Het recente kennismakingsbezoek van EU-ambassadeur René van Nes aan president Jennifer Geerlings-Simons en minister Melvin Bouva heeft de wederzijdse wens tot nauwere samenwerking onderstreept, maar laat op belangrijke punten ruimte voor vragen.
Een van de centrale thema’s was de plaatsing van Suriname op de EU-luchtvaartblacklist, waardoor nationale luchtvaartmaatschappijen niet welkom zijn op Europees grondgebied. Hoewel Van Nes sprak over de noodzaak van verbeterd toezicht door CASAS, bleef onduidelijk welke specifieke tekortkomingen daaraan ten grondslag lagen. Evenmin werden concrete deadlines genoemd waarbinnen Suriname deze problemen moet oplossen.
Ook over de status van lopende EU-projecten werd weinig duidelijk. Er werd gesproken over het Global Gateway-initiatief en toekomstige investeringen, maar het bezoek bracht geen overzicht van bestaande programma’s, financiering of behaalde resultaten.

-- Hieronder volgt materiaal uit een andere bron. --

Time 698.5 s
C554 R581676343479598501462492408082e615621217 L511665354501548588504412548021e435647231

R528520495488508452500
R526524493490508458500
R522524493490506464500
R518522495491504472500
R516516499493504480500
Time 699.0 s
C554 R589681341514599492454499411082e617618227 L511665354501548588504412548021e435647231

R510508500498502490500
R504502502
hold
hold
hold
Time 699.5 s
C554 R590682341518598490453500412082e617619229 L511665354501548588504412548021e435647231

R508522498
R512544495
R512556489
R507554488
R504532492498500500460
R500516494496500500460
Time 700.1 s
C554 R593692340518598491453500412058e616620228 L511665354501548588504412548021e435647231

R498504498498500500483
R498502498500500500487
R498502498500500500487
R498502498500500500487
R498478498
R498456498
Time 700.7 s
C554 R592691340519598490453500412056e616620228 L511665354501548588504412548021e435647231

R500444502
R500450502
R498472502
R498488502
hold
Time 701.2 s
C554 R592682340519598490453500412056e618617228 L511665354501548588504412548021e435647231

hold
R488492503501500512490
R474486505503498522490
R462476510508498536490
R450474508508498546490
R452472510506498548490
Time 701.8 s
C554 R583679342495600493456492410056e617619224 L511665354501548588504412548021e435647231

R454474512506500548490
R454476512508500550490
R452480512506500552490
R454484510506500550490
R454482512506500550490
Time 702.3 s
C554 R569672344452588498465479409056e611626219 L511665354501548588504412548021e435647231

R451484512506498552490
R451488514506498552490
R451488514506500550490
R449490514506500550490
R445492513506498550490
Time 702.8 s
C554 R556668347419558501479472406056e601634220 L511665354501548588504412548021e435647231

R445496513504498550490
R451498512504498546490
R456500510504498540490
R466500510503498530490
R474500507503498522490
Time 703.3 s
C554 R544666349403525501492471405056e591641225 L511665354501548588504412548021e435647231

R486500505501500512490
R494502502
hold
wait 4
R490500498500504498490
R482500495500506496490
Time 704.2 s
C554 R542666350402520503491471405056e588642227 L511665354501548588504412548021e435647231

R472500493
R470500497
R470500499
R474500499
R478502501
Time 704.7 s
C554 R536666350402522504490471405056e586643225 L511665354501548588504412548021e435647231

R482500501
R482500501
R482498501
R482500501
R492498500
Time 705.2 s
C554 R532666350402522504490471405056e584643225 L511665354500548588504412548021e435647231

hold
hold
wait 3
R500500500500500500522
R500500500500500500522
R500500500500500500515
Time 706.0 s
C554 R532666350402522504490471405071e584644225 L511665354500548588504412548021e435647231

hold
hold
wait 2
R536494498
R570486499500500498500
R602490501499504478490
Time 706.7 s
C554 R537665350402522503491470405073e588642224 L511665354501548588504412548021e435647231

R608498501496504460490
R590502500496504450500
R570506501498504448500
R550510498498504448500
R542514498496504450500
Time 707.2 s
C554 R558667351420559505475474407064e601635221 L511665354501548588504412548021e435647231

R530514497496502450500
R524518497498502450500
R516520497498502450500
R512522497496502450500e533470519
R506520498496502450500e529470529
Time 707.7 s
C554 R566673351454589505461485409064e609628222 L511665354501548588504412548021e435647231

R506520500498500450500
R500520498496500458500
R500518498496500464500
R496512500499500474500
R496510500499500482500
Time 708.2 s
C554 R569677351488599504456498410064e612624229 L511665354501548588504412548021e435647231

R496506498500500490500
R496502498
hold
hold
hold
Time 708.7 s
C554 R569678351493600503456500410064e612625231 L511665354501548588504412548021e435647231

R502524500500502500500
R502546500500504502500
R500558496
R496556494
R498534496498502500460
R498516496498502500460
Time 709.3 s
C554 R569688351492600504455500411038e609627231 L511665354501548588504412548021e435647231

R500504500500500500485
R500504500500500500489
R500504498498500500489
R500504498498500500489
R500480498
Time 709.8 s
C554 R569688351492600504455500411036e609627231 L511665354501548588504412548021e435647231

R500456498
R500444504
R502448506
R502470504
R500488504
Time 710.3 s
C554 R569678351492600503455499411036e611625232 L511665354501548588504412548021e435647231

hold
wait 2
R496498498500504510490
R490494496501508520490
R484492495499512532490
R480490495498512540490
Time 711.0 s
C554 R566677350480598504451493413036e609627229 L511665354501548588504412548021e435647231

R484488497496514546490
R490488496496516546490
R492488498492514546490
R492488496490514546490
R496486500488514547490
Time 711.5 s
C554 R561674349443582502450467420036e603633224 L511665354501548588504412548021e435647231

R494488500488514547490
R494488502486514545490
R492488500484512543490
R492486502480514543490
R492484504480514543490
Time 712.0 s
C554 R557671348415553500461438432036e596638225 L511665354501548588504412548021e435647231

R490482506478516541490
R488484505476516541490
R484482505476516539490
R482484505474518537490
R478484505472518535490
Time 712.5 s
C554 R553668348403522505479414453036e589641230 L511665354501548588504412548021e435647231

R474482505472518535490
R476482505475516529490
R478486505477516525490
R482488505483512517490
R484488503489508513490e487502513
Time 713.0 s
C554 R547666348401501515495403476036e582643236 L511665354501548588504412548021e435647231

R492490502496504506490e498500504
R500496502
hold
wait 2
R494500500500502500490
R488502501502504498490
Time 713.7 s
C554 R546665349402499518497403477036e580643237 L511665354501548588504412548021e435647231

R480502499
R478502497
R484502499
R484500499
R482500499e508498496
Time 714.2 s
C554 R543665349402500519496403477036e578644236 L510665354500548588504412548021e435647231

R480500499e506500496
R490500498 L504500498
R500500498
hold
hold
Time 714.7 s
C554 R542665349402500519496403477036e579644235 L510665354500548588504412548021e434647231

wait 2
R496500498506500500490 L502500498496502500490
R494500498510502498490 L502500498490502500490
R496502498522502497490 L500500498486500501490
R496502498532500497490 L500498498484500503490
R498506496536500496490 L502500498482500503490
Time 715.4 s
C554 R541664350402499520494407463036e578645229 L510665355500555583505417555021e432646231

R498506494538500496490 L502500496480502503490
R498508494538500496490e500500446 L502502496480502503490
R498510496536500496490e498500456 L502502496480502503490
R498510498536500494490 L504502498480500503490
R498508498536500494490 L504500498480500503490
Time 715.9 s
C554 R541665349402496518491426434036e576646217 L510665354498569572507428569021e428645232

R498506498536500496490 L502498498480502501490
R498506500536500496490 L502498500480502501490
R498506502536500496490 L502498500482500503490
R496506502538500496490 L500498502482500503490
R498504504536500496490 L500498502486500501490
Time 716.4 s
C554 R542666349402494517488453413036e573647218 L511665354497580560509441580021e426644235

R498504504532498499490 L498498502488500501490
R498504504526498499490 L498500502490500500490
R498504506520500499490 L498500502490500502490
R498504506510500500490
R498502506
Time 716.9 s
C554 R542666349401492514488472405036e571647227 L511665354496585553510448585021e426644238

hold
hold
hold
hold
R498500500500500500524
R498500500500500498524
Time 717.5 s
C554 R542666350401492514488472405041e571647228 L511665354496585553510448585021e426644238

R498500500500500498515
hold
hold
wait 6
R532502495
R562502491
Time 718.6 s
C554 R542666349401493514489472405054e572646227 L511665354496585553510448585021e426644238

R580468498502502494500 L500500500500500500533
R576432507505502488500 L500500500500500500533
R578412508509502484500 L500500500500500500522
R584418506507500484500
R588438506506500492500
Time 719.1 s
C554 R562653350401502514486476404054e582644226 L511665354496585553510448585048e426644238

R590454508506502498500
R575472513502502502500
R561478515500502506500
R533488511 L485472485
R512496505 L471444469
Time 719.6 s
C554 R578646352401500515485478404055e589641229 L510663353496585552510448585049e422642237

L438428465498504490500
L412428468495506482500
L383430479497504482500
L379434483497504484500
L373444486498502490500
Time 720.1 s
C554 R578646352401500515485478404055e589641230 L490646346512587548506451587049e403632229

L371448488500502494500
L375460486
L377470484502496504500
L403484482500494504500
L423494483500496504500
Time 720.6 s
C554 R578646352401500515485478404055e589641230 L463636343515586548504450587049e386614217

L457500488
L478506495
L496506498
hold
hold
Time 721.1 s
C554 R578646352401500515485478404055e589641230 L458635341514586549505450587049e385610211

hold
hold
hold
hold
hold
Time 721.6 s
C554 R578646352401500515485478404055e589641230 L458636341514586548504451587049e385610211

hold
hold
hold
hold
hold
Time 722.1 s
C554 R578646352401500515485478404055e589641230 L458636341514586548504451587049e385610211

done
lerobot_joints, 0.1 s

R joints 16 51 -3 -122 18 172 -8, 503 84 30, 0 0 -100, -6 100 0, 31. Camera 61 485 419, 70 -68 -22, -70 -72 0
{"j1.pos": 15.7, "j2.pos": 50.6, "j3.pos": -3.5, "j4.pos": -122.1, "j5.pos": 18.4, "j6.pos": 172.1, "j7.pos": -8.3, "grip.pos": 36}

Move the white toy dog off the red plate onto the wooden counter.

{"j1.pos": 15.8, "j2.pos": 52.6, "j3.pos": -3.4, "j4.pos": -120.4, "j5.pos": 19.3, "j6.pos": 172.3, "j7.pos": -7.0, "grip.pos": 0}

Opvallend is het ontbreken van een reactie van president Simons, ondanks haar aanwezigheid. Financiële toezeggingen bleven uit, net als vermelding van afspraken met de Surinaamse private sector of maatschappelijke organisaties – nochtans essentieel voor duurzame samenwerking.
Tot slot werd het onderwerp visserij slechts globaal aangestipt, zonder analyse van de huidige knelpunten of maatregelen richting EU-exportnormen. Het bezoek symboliseerde goodwill, maar roept vragen op over de inhoudelijke invulling en urgentie van dit partnerschap.